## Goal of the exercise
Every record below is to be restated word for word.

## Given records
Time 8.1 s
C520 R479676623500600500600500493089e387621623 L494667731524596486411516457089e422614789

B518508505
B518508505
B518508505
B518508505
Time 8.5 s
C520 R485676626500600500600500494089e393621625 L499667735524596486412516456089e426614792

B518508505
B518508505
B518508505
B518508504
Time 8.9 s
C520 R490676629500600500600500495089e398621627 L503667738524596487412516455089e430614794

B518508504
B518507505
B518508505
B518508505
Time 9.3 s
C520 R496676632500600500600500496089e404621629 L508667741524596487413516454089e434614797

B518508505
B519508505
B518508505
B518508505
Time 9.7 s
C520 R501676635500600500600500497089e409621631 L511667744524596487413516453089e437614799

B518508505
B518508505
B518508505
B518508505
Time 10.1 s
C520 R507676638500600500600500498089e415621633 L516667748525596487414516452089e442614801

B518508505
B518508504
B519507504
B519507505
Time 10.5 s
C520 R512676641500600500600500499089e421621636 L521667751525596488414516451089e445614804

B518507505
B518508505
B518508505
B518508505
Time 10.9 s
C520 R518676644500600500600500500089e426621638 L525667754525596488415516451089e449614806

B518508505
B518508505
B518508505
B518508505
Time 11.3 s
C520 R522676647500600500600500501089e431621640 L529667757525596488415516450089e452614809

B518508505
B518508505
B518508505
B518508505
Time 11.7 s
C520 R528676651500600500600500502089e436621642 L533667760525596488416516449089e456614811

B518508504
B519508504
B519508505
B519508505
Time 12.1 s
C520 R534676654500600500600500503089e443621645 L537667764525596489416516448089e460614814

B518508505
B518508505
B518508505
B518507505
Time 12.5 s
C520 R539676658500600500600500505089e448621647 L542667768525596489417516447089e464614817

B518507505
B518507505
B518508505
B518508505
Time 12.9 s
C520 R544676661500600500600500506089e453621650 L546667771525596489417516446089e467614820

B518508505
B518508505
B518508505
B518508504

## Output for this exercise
Time 8.1 s
C520 R479676623500600500600500493089e387621623 L494667731524596486411516457089e422614789

B518508505
B518508505
B518508505
B518508505
Time 8.5 s
C520 R485676626500600500600500494089e393621625 L499667735524596486412516456089e426614792

B518508505
B518508505
B518508505
B518508504
Time 8.9 s
C520 R490676629500600500600500495089e398621627 L503667738524596487412516455089e430614794

B518508504
B518507505
B518508505
B518508505
Time 9.3 s
C520 R496676632500600500600500496089e404621629 L508667741524596487413516454089e434614797

B518508505
B519508505
B518508505
B518508505
Time 9.7 s
C520 R501676635500600500600500497089e409621631 L511667744524596487413516453089e437614799

B518508505
B518508505
B518508505
B518508505
Time 10.1 s
C520 R507676638500600500600500498089e415621633 L516667748525596487414516452089e442614801

B518508505
B518508504
B519507504
B519507505
Time 10.5 s
C520 R512676641500600500600500499089e421621636 L521667751525596488414516451089e445614804

B518507505
B518508505
B518508505
B518508505
Time 10.9 s
C520 R518676644500600500600500500089e426621638 L525667754525596488415516451089e449614806

B518508505
B518508505
B518508505
B518508505
Time 11.3 s
C520 R522676647500600500600500501089e431621640 L529667757525596488415516450089e452614809

B518508505
B518508505
B518508505
B518508505
Time 11.7 s
C520 R528676651500600500600500502089e436621642 L533667760525596488416516449089e456614811

B518508504
B519508504
B519508505
B519508505
Time 12.1 s
C520 R534676654500600500600500503089e443621645 L537667764525596489416516448089e460614814

B518508505
B518508505
B518508505
B518507505
Time 12.5 s
C520 R539676658500600500600500505089e448621647 L542667768525596489417516447089e464614817

B518507505
B518507505
B518508505
B518508505
Time 12.9 s
C520 R544676661500600500600500506089e453621650 L546667771525596489417516446089e467614820

B518508505
B518508505
B518508505
B518508504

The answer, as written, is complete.